In the present work, we avoid such issues by employing the likelihood function based on the eCDF vectors. The Gaussianity is then asymptotically guaranteed by the Donsker theorem—not just an assumption. In our numerical examples we verify the Gaussianity by normality tests, the χ2 test for the eCDF vectors, and standard scalar-valued tests for the individual components of the vectors. The so-called ABC methods provide another well-known simulation-based approach for intractable likelihoods, or likelihood-free situations. Our approach differs from them, as we actually do have a well-defined likelihood, that is even normally distributed.
In a nutshell the BSL algorithm proceeds as follows: We simulate the model n times for the proposed parameter value, calculate the eCDF vector of the selected (scalar valued) simulation results, concatenate the vectors (if more than one eCDF is computed) and calculate the mean and covariance of the emerging set of vectors. The synthetic likelihood is thus constructed, and the accept/reject step can be performed as a part of a standard MCMC sampling algorithm.

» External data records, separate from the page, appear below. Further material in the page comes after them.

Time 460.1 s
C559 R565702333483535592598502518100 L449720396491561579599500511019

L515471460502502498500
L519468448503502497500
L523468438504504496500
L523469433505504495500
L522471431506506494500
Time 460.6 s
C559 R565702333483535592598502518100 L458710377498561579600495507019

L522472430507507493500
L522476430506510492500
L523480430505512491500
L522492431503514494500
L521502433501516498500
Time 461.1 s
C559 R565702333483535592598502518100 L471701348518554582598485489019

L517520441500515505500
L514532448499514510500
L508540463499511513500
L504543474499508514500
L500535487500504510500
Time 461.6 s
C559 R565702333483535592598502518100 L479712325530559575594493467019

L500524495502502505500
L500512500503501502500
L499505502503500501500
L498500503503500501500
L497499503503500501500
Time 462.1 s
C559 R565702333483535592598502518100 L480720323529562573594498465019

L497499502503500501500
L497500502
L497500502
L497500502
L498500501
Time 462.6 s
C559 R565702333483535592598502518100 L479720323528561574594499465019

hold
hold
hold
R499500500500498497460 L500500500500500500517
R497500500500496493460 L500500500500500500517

The basic steps used to find the posterior distribution of the parameters by MCMC sampling are summarized in the Algorithm 1 below. As the likelihood is stochastic, no numerically exact maximum of the likelihood function can exist, but we assume that a robust estimate for the model parameter vector is available, from which to efficiently start the MCMC sampling. In our test cases this is simply the reference value of the model parameter vector used to create the synthetic data, otherwise an optimization step is first performed to match the model to the data. For simplicity we shall call this optimized value the MAP point estimate in the following. However, when fitting a model to real data a bias can be expected, and a test for goodness of fit (or lack of fit) is needed. See the Algorithm 2 and the discussion below for more details about how we perform this test. Before launching the MCMC sampling, we verify the Gaussianity of the synthetic likelihood at the initial point of the MCMC sampling.

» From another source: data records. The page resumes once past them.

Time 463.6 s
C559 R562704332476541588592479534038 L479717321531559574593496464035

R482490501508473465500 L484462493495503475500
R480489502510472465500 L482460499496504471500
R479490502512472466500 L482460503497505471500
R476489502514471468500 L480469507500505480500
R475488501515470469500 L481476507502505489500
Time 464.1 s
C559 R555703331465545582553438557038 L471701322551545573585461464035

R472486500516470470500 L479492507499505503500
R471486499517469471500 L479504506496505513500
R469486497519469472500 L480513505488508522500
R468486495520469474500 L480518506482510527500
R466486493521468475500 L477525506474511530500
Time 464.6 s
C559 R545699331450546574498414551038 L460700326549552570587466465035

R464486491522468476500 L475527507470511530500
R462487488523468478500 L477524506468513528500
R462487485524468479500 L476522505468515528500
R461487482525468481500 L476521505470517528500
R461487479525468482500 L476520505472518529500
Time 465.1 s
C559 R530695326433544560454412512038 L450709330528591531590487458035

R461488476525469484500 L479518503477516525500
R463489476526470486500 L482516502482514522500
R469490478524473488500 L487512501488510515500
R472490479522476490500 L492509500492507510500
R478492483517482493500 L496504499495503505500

Note that as the likelihood is re-created at every sampling iteration, the log(det(Σ)) term needs to be included. When using eCDFs for summary statistics, one has to select the bin values at which the cumulative sums are evaluated. Too dense bin values produce noisy histograms and CDFs, resulting in close to singular covariance matrices and low acceptance rates in MCMC sampling in our situation. On the other hand, too few values tend to loose information of the data. Earlier experiences [13, 14, 24] have shown that the sampled parameter posteriors are not sensitive with respect to the specific selection of the number nx of the bins, as long as the above extremes are avoided. Unless otherwise stated, all the examples of this paper are computed using nx = 10.
Remark: For the sake of readability, Algorithm is formulated assuming only one eCDF vector is used as the summary statistics. More typically we employ several feature vectors. In such a case, the above steps are repeated separately for each feature vector and the resulting eCDF vectors are concatenated to get the final vector. The concatenated vector of Gaussian vectors is Gaussian again, and the mean and covariance of that vector provides the likelihood function. The normality of the combined feature vector is numerically verified in the same way as described earlier.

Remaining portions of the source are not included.